For float32, default fusion was consistently better. For kv_cache_prefill_unrolled batch 128, default fusion reached 7,331.3 tokens/sec versus 5,687.2 tokens/sec with fusion disabled, a 1.29x ratio. Compile time was also much lower with default fusion: 7.27s versus 19.55s.
The conclusion is not surprising, but it is useful: on this backend, the lossless node-fusion answer was mostly to keep XLA fusion enabled and avoid graph changes that block it.
JIT alone at large batch sizes
JIT alone helped batch size 1, but at batch size 128 it was slightly worse than eager in the final stack comparison. The large gains came from changing the structure of decoding, not merely compiling the same prefix-recomputing algorithm.
That is a recurring theme in inference work: compiler improvements help, but algorithmic waste usually needs to be removed directly.
Limits Of This Experiment
This is a 10M-parameter transformer with sequence length 28, measured on a CPU backend. It is not a frontier model, and it is not a production serving stack.
Large LLM inference is often dominated by:
- memory bandwidth,
- GPU utilization,
- communication overhead,
- KV-cache memory pressure,
- scheduling,
- and large matrix multiplication throughput.
This small model behaves differently. Launch and Python overheads are proportionally larger. Compilation costs are easier to see. Some GPU-oriented optimizations are not represented. The CPU backend does not expose kernel launch timing in the same way a GPU profiler would.

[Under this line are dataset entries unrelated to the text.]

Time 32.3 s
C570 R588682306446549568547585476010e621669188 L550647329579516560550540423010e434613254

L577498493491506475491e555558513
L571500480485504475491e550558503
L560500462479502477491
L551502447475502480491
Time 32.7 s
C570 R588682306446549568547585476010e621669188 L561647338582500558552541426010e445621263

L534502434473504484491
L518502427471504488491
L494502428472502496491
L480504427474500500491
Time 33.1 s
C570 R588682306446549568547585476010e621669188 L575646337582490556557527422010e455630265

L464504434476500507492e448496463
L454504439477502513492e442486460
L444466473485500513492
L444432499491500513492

The value of the experiment is narrower: it makes inference mechanics visible.
What I Would Test Next
The next useful experiments are mostly about scale and realism:
- Increase sequence length and measure when KV caching becomes overwhelming.

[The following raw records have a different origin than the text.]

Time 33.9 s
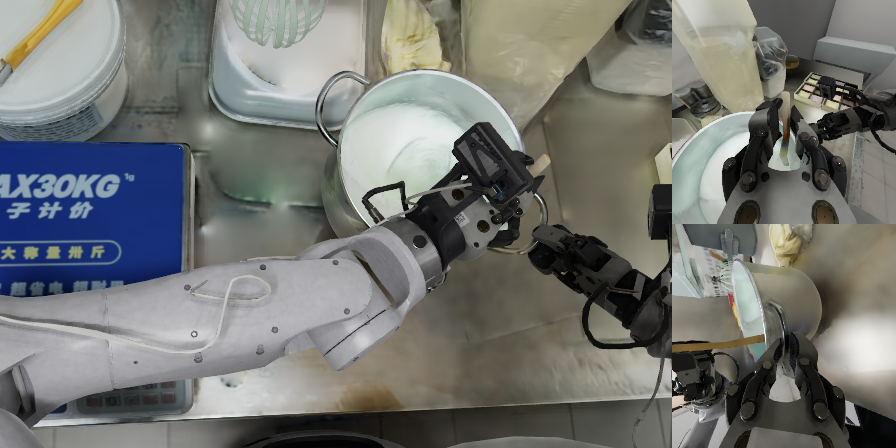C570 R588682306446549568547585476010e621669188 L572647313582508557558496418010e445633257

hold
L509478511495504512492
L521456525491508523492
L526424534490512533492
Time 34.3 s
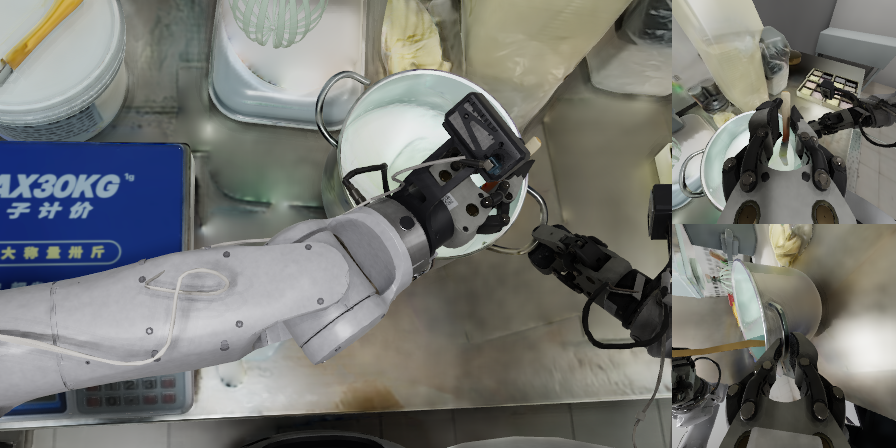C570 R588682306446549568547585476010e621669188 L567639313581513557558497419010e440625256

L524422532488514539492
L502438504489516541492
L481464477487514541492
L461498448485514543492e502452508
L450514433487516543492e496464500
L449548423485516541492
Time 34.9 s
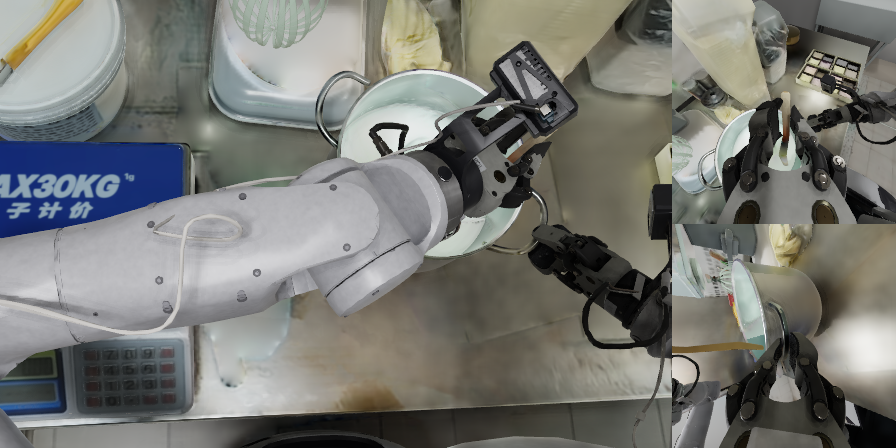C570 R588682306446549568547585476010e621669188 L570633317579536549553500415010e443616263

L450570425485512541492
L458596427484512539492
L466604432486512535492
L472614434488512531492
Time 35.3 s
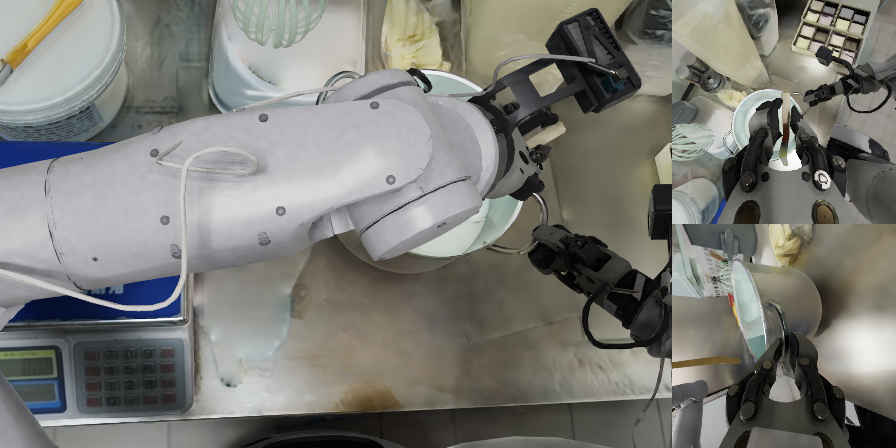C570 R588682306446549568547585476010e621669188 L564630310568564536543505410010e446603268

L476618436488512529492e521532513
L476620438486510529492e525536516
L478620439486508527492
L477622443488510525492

- Run the same stack on a GPU backend.
- Measure first-token latency separately from full-answer latency.
- Add fused kernels or Triton kernels for the small decode path.
- Test a larger model, such as a 1B-parameter decoder, with the same measurement discipline.
- Measure when memory bandwidth becomes dominant.
- Compare persistent graph execution against cold compile-heavy execution.
- Add speculative decoding.
- Replace the simple low-bit baselines with GPTQ/AWQ-style methods.
- Test continuous batching and paged KV caches with a real serving loop.
The useful constraint is that each experiment should keep correctness checks in the loop. Fast invalid output is not an optimization.
Conclusion
This started as a small arithmetic transformer experiment. It eventually became a controlled inference optimization laboratory.
The project is not important because the model itself is useful. It is useful because every part of the inference stack is visible: autoregressive decoding, graph compilation, batching, caching, synchronization, quantization, correctness validation, and performance tradeoffs.
The biggest lesson was not “KV caching is faster.” That was expected.
The more important lesson was that inference optimization is mostly about understanding where time is actually spent. Some optimizations interact badly with compilation. Some improve throughput while hurting latency. Some silently break correctness. Some help large models much more than small ones. And many optimizations that sound important barely matter once measured carefully.
Small controlled systems are valuable because they make those mechanics easier to isolate. In practice, understanding the mechanics is often more important than applying optimizations blindly.